Das Problem liegt auch in den Köpfen

Interview mit Umweltexperte Ernst Ulrich von Weizsäcker

Einen der führenden Vordenkern zum Thema nachhaltige Entwicklung haben die Stipendiaten des DAAD-Masterstudiengangs „Environmental Governance“ zu ihrer Freiburger Konferenz eingeladen: Professor Ernst Ulrich von Weizsäcker. Der Physiker und Biologe war Direktor des UNO Zentrums für Wissenschaft und Technologie in New York und des Instituts für Europäische Umweltpolitik. Als Gründungspräsident baute er das Wuppertal Institut für Klima, Umwelt und Energie mit auf. Von Weizsäcker macht sich in seinem neuen Buch „Faktor Fünf“ für zukunftssicheres, umweltschonendes Wirtschaften stark.

In Freiburg geht es um die Frage, wie ein Wandel zu mehr Nachhaltigkeit gelingen kann. Ihre Antwort dazu lautet: Ressourcen effektiver nutzen und damit größeren Wohlstand erreichen. Funktioniert das?

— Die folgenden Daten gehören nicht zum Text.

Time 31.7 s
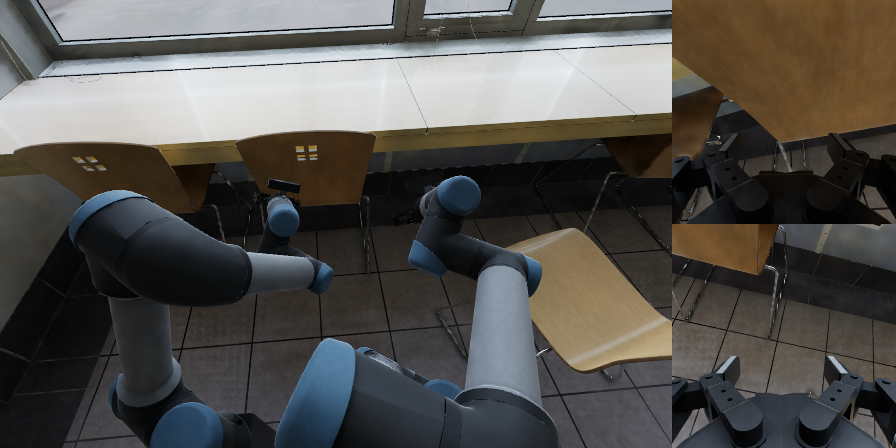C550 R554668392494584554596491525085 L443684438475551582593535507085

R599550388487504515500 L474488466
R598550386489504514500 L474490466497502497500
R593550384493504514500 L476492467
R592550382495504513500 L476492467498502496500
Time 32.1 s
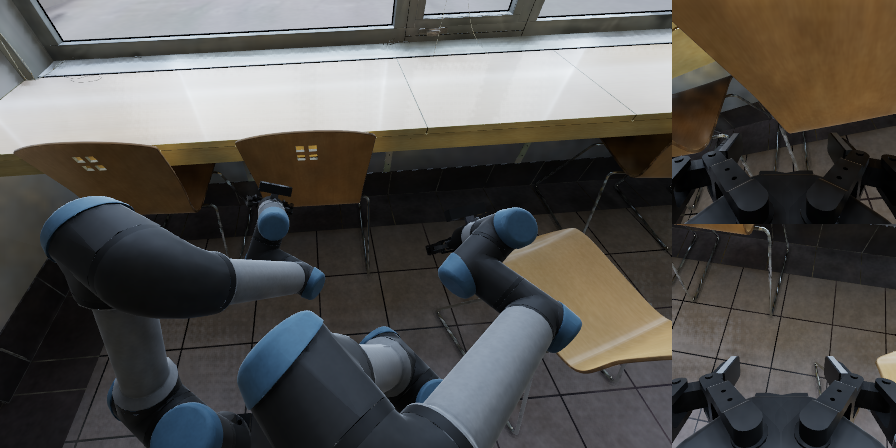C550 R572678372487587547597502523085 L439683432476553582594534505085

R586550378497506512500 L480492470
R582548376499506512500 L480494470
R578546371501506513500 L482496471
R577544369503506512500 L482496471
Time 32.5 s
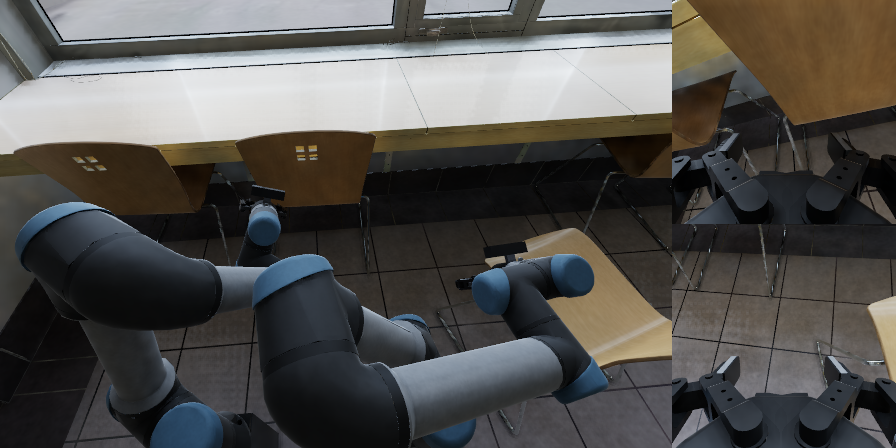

Ernst Ulrich von Weizsäcker: Mathematisch-technisch betrachtet ist das möglich. Die weltweite Ressourcenproduktivität ließe sich um mindestens 75 bis 80 Prozent steigern. Dort, wo am meisten Treibhausgas ausgestoßen wird – Gebäude, Industrie, Landwirtschaft und Verkehr – könnte man aus einer Kilowattstunde fünfmal soviel Wohlstand herausholen. Das Problem liegt in den Köpfen und in den ökonomischen Rahmenbedingungen. In den USA wurde zum Beispiel schon vor 20 Jahren ein Auto entwickelt, das nur 1,5 Liter Kraftstoff auf 100 Kilometern verbraucht. Trotzdem ist nicht dieses Auto in Serie gegangen, sondern wahre Spritfresser.

Woran liegt das?

Wir leben in einer Kultur der Verschwendung. Verschwendung wird subventioniert oder zumindest ökonomisch möglich gemacht. Die USA dienen dabei als Vorbild und Länder weltweit eifern ihnen nach. Wir in Europa machen das zwar ein wenig besser, aber noch längst nicht gut genug.

Wie kann man Menschen für mehr Nachhaltigkeit gewinnen?

Das ist schwierig. Unser Wirtschafts- und Gesellschaftssystem baut auf Neid und Egoismus auf und braucht dafür ständig Wachstum. So sind alle Effizienzgewinne immer wieder in Wachstum gegangen. Man nennt das den Rebound- oder Bumerang-Effekt: Wenn ein Mittelklassewagen durch bessere Technik weniger Benzin verbraucht als früher, dann führt das nicht dazu, dass dieser Rohstoff geschont wird. Stattdessen fahren die Leute für gleiches Geld weitere Strecken oder leisten sich ein zusätzliches Auto.

Welche Lösung schlagen Sie vor?

Aus meiner Sicht gibt es nur einen Weg: Energie und Naturverbrauch müssen in dem Maße verteuert werden, wie die Effizienz zunimmt. Das ist Aufgabe des Staates, weil der Markt 200 Jahre lang die Naturnutzung immer billiger gemacht hat, trotz schwindender Ressourcen. Bei der Gewissheit, dass Energie und Rohstoffe teurer werden, würden die meisten Menschen auf Effizienz und Sparsamkeit umstellen und das Auto nur noch dort nutzen, wo es unschlagbar besser ist als Bahn oder Fahrrad.

Also Rückkehr zu mehr Genügsamkeit?

Genügsamkeit ist eine gute Tugend, aber die Mehrheiten erreicht sie kaum. Wir brauchen eine gute Mischung aus Effizienz und Suffizienz. Hierfür ist das Signal der sanft ansteigenden Preise der richtige Rahmen. Unsere ökologischen Fußabdrücke würden sich verkleinern, unser Wohlbefinden nicht. Wegwerfgesellschaft und Umsatzmaximierung haben wenig mit Wohlbefinden zu tun. Ein Haus, das praktisch keine Energie mehr braucht oder ein Skatspiel oder Hauskonzert, das ohne Teneriffa-Reise möglich ist, kann hohe Lebensqualität verkörpern.